5.5 Het beroep op de vrije advocaatkeuze van zijn cliënt X leidt niet tot een ander oordeel. Het staat X vrij om een advocaat te kiezen; het staat verweerder evenwel niet vrij om voor X (of een andere cliënt) tegen zijn neef als advocaat op te treden. Het gaat bij toepassing van gedragsregel 7 om de eigen verantwoordelijkheid van de advocaat; niet de wens van de cliënt staat voorop, aldus ook de toelichting op deze gedragsregel.

5.6 Het ter zitting door verweerder gedane beroep op zijn beperkte bemoeienis met deze zaak vanwege een gezondheidsprobleem dat ertoe noopte een kantoorgenoot de diensten te doen uitvoeren, baat niet, reeds omdat gedragsregel 7 zich evenzeer uitstrekt tot de kantoorgenoten.
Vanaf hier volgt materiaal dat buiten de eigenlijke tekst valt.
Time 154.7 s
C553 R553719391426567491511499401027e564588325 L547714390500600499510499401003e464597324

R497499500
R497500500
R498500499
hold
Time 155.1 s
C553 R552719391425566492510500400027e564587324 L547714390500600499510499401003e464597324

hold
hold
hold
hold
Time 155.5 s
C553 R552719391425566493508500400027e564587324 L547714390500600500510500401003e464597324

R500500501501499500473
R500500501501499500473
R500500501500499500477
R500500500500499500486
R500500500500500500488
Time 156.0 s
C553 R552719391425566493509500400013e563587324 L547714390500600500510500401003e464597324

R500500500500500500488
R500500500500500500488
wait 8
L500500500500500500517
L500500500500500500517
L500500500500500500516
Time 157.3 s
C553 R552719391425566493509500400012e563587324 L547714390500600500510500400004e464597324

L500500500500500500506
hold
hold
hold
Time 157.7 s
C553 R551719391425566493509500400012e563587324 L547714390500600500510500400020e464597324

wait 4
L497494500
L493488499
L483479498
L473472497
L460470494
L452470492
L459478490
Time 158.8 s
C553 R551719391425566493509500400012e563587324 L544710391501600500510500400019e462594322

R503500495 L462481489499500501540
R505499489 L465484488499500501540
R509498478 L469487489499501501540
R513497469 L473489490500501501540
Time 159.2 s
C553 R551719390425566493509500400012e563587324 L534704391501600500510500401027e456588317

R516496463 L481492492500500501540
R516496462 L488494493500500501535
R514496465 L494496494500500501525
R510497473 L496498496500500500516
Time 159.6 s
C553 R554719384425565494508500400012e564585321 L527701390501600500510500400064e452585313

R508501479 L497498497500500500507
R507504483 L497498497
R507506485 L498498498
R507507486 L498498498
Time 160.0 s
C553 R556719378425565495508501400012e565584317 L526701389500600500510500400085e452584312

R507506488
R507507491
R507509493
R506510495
Van een toereikend overleg als bedoeld in artikel 7:304 BW door de kantoorgenoten gevoerd overleg (dat de schijn van belangverstrengeling mogelijk had kunnen wegnemen) is het hof ook niet kunnen blijken.

5.7 De conclusie is dat de beslissing waarvan beroep in stand moet blijven.

 

  BESLISSING

Het Hof van Discipline:

 bekrachtigt de beslissing van de Raad van Discipline in het ressort

‘s-Hertogenbosch van 10 december 2012, onder nummer M 137 2012.

Aldus gewezen door mr. W.H.B. den Hartog Jager, voorzitter, mrs. A. Beker, T. Zuidema, W.F. van Zant en T.E. van der Spoel, leden, in tegenwoordigheid van mr. I.F. Schouwink, griffier, en in het openbaar uitgesproken op 20 januari 2014.